И наконец, создать новый боеприпас для здешних катапульт – нечто вроде «греческого огня». Когда-то давно мы с пацанами в Америке решили попробовать сварганить его из подручных материалов. Не буду приводить всю номенклатуру того, что мы использовали (а вычитали мы кое-что в одной из энциклопедий), но сделали все просто на ура. Потом мы не знали, как эту дрянь потушить. Кто-то сбегал домой и принес уксус, и он вроде сработал. Хорошо еще, что мы подожгли плошку с получившейся адской смесью на камне, торчавшем из моря, и более ничего не сгорело. Но двое из нас получили ожоги, пытаясь потушить огонь[17]. Потом всех нас подвергли тому, что в Америке в нынешние времена именуется child abuse, сиречь кого-то выпороли, а кого-то просто примерно наказали.
Как бы то ни было, все ингредиенты можно было достать и здесь. Чем я и решил озадачить Ханно на следующий день, когда проспится. И лег спать – не любил я портить глаза при свете масляной лампы.
Ночью практически бесшумно отворилась дверь, и ко мне в постель юркнуло девичье тело. Я, конечно, был теоретически не против, тем более что с женщиной не был уже почти полгода, но ситуация меня немного озадачила.
Я чуть отстранился и смог спросить на пуническом:
– Кто здесь?
– Это я, Танит, – послышался тихий голос. – Хозяйка меня прислала к тебе.
– Хозяйка? Аштарот?
Я ничего не понимал.
– Нет, я теперь в услужении у Мариам. Она сказала, что тебя любит…
– И прислала тебя?
– Да, она попросила, чтобы я сделала тебе… приятно. Я же рабыня, поэтому это здесь принято.
– А сама ты хочешь? Или боишься?
– Боюсь… – И она вздохнула. – Не знаю, как это будет. Да и… вдруг у меня будет ребенок… И тогда он тоже будет рабом. Я бы не отказалась стать матерью твоего ребенка, но только если он будет свободным. А это может решить только хозяйка.
– Тогда лучше не надо.
– Можно я у тебя останусь? – спросила Танит. – Чтобы не печалить хозяйку. Да и, знаешь, ты мне очень нравишься. Обещаю, я не буду тебе мешать.
– Хорошо.
Я обнял девушку, тем более что было довольно-таки прохладно, даже под одеялом, и мы потихоньку заснули.

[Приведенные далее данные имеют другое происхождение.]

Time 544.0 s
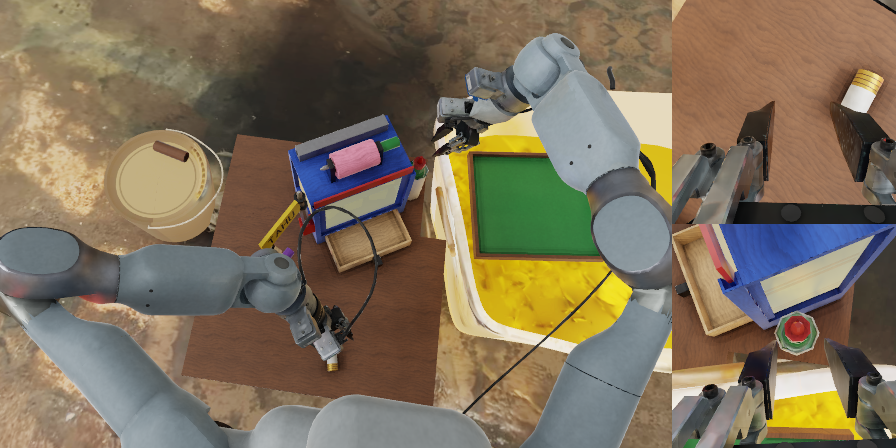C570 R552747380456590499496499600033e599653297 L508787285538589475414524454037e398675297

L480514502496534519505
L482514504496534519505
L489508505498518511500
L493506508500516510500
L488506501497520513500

А с утра я проснулся, когда почувствовал, что неожиданно оказался один. Чуть прошелестело надеваемое платье, и девушка выпорхнула из комнаты. А я лежал и глупо улыбался, хотя ничего такого ночью и не произошло.
После завтрака Ханно вновь захотел поучить меня пуническому, и, должен сказать, несмотря на то что ему была решительно незнакома методология двадцать первого века, делал он это весьма эффективно. Конечно, мне помогало некоторое знание арамейского и то немногое, что я помнил из университетского курса иврита. Но мне было настолько весело, что я даже не заметил, что пришло время обедать.
А после обеда Ханно посмотрел на меня и сказал:
– Знаешь, Кола, я объездил немалую часть света, включая земли, которые обычно не видит никто. Как, например, земля, откуда я привез Кайо.
Я взял восковую дощечку и вывел на ней контуры Европы, севера Африки и побережья Карибского моря с прилегающими землями и Антильскими островами. Получилось, сказать честно, весьма хреново, но, когда я поднял голову, Ханно смотрел на меня выпученными глазами – таким я его еще не видел.
– Откуда тебе все это известно?
– У нас в России в школах преподают географию.
– Сын мой… я ни разу еще не видел карту, которая показывала бы столько земель. В том числе и тех, которые мне неведомы.
– Карта не самая лучшая, отец. – Да, он теперь был моим официальным отцом в Карфагене. – Но как мог, так ее и нарисовал. А скажи мне: Кайо и тапир на фасаде отсюда? – И я показал на Антилы и север Южной Америки.